Masakhane

Masakhane

Masakhane is isiZulu for 'We Build Together'. Masakhane is an open source collaborative project that brings together Researchers, Engineers, NLP enthusiasts and linguistic experts from across Africa. It is a project aimed at Machine translation for African Languages, and consequently, improving the digital presence of African Languages.

I am currently working on Kiswahili and Kikuyu Language models. This task involves data collection, cleaning, pre processing, and the training of a baseline Machine Translation model.

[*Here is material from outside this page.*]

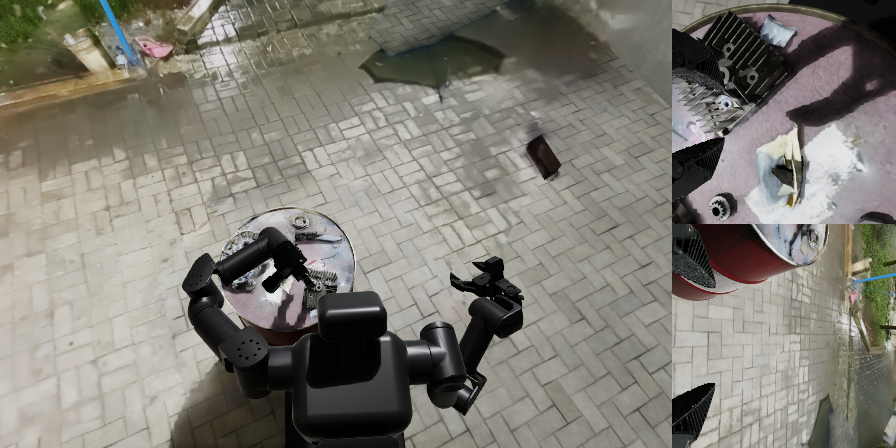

So far, I have trained a transformer model for English - Kiswahili translation, using the SAWA corpus. SAWA is a parallel English - Kiswahili corpus made up of 542.1 k English words and 442.9 k Swahili words. Here is a link to the work (https://github.com/Freshia/Kiswahili_MT). The test scores on this model were quite low, given that the model was tested against a test set built from JW300 data, which is bibilical text.

This led me to create another test set, from data randomly selected from a combination of JW300 corpus and SAWA Corpus. I then trained another transformer model that combined data from the two corpora (SAWA and JW300), and tested it against the custom test set. This model recorded much higher BLEU scores than the previous model. Here is a link to the wokr (https://github.com/Freshia/sawa_jw_MT)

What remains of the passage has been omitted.